Their recipients who are saying that their messages are being marked
spam are comcast e-mail users. We aren't marking them as spam, we
don't use Razor, and after learning about what's happened to them,
it's doubtful that we ever will.
actually, from the perspective of cloudmark, it did what it was supposed
to do.
it protected the clients who use if from a compromised system.
getting on a blacklist is easy. anyone's, sorbs, barracuda, DCC,
spamcop, anyones.
getting off is hard.
What you need to understand is that its really your clients fault for
not taking care of the security issue BEFORE he had a problem.

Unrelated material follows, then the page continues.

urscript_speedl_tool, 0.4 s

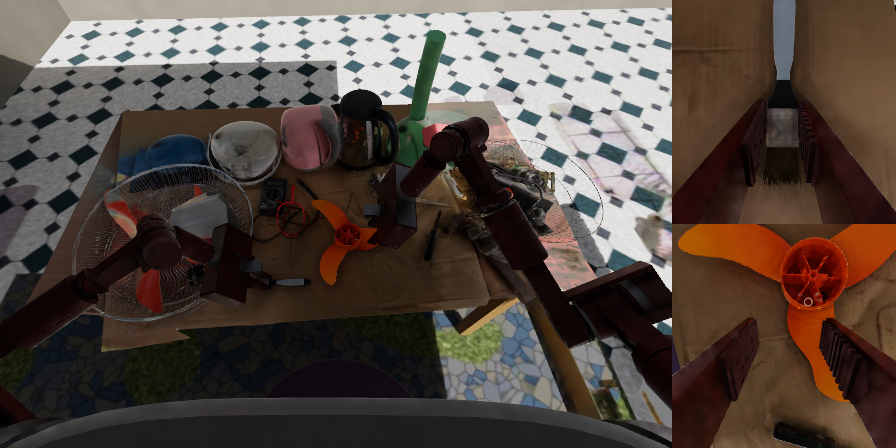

Sorry, but really, its your clients fault, and the world really needs to
protect itself from botnets.
Eventually (based on how cloudmark updates their system), your clients
ip will be removed from their database.
MAYBE (like barracuda, sorbs) they might have a way to for an
accelerated removal.
(barracuda, you either pay per domain, or fight your way though to
someone who will do it for you)
spamcop will automatically remove in (7 days?) if no more spam.
DCC is 30 days (if using the DCC reputation filter)
asking SpamAssassin group how to get off of cloudmark's list will be
useless.
Ask cloudmark.
Ted
_________________________________________________________________________
This email has been scanned and certified safe by SpammerTrap(r).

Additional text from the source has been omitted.